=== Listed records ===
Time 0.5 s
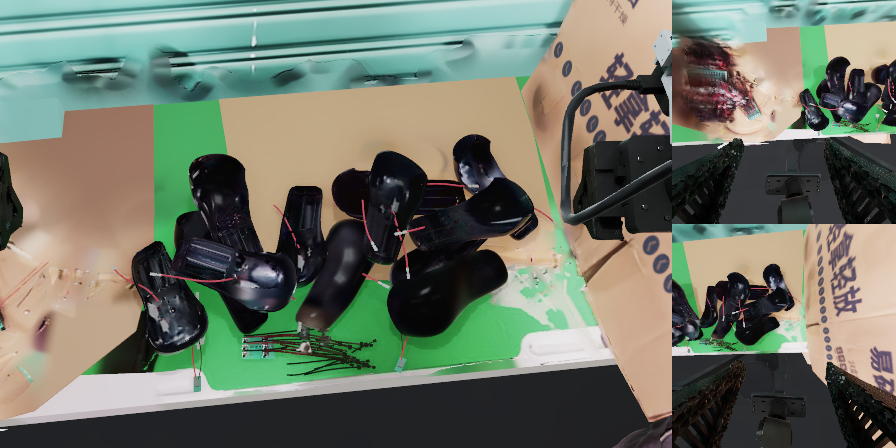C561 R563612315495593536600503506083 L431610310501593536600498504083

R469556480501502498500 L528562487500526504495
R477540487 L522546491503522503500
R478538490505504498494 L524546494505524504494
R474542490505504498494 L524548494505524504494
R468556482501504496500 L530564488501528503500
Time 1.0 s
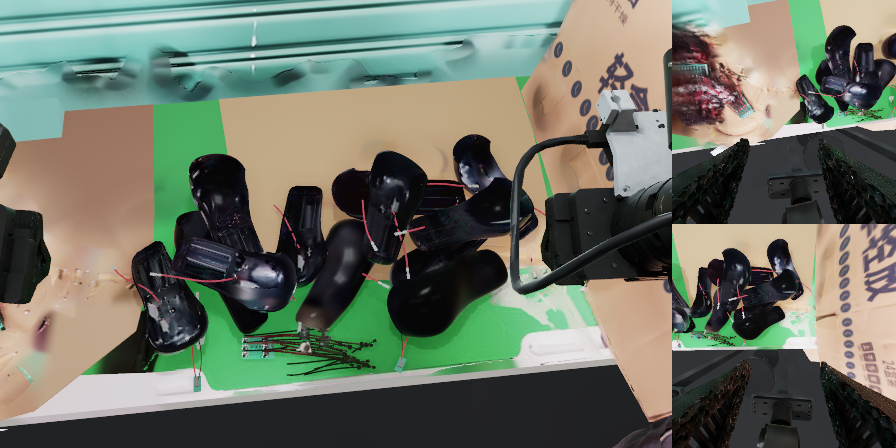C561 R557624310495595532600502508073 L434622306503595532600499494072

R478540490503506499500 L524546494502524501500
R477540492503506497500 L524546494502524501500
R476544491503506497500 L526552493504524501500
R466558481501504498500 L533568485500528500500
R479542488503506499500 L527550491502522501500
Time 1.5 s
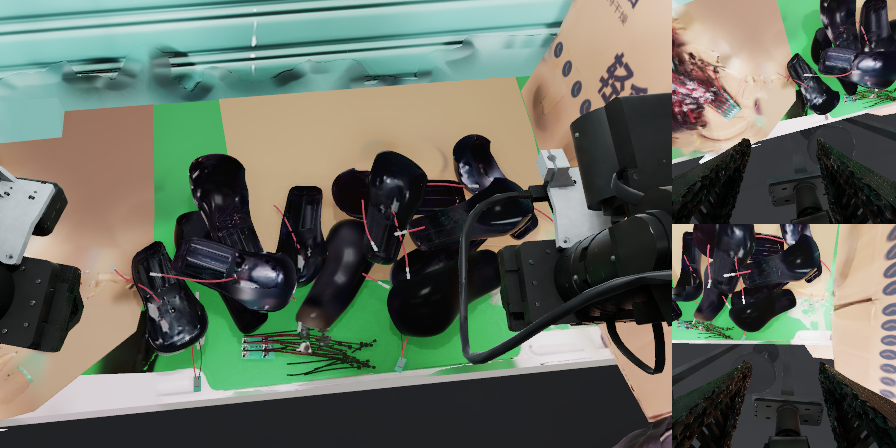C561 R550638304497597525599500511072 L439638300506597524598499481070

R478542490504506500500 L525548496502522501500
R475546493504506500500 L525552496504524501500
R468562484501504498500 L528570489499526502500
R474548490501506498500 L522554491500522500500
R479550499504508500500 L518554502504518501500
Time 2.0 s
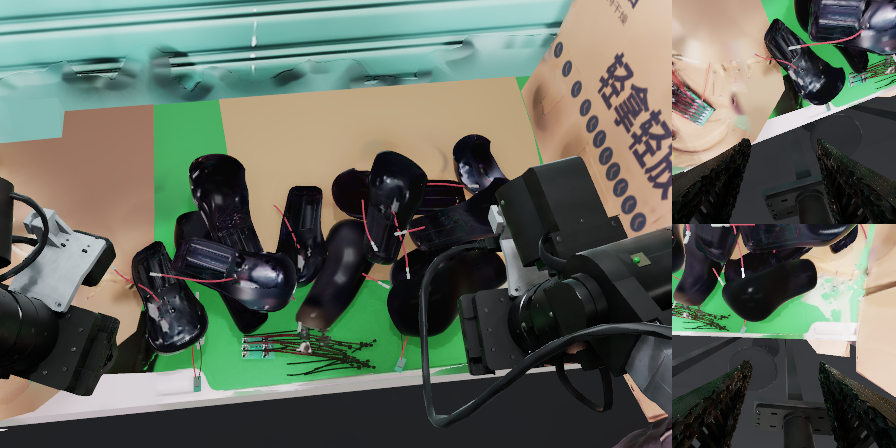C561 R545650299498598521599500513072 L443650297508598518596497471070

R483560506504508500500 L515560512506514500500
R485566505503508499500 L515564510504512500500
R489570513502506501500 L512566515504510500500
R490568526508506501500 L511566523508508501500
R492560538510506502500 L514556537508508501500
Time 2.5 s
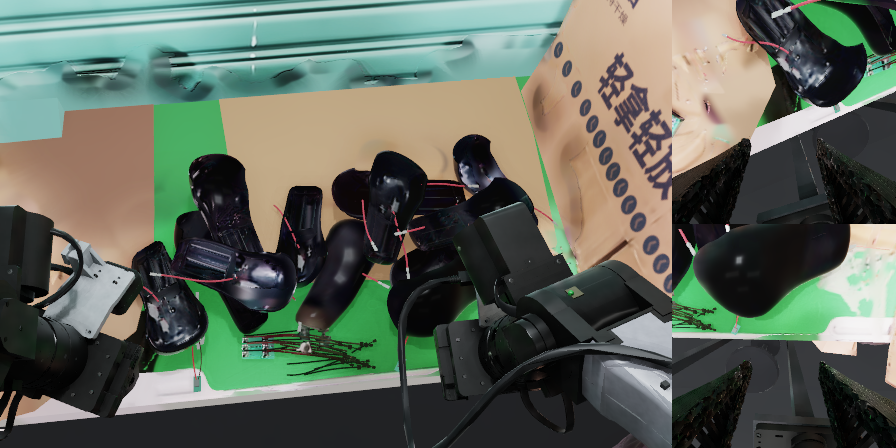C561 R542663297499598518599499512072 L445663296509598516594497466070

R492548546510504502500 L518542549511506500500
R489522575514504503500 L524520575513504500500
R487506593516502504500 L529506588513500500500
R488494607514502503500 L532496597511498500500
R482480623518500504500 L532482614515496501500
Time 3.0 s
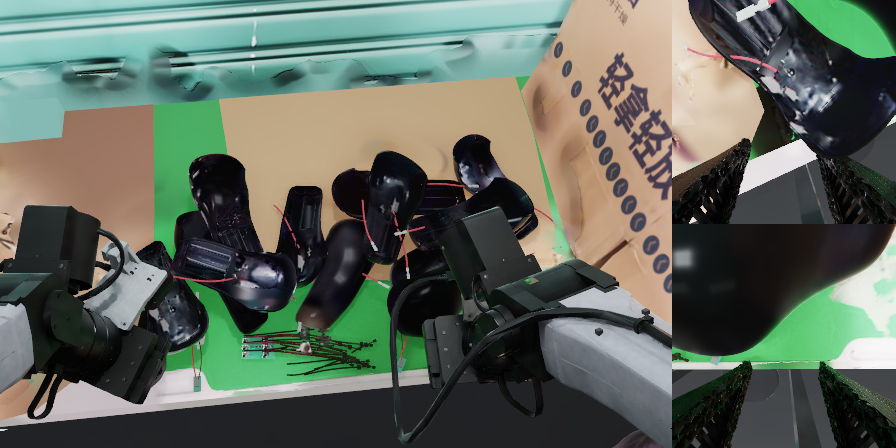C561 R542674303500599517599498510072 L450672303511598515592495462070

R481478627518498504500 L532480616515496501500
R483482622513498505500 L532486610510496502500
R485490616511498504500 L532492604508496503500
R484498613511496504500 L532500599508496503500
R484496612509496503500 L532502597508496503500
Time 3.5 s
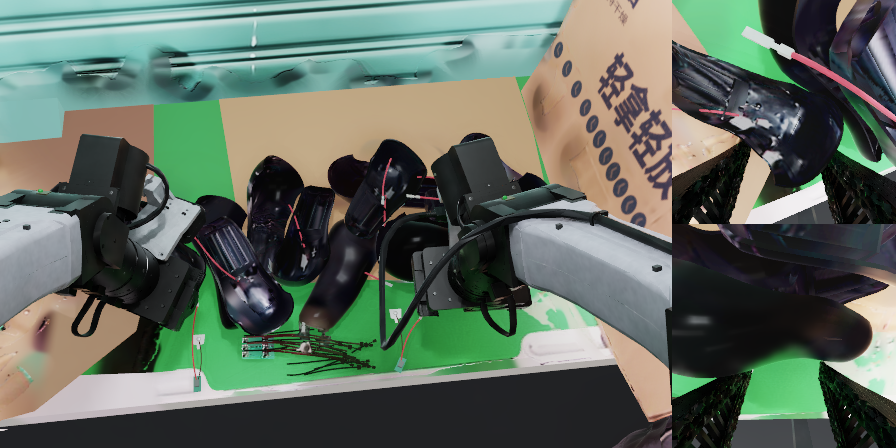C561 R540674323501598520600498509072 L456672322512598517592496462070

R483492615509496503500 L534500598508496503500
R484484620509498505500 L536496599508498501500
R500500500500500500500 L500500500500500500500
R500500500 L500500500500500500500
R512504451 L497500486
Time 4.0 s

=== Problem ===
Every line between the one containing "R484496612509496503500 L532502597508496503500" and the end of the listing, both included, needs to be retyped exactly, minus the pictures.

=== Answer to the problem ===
R484496612509496503500 L532502597508496503500
Time 3.5 s
C561 R540674323501598520600498509072 L456672322512598517592496462070

R483492615509496503500 L534500598508496503500
R484484620509498505500 L536496599508498501500
R500500500500500500500 L500500500500500500500
R500500500 L500500500500500500500
R512504451 L497500486
Time 4.0 s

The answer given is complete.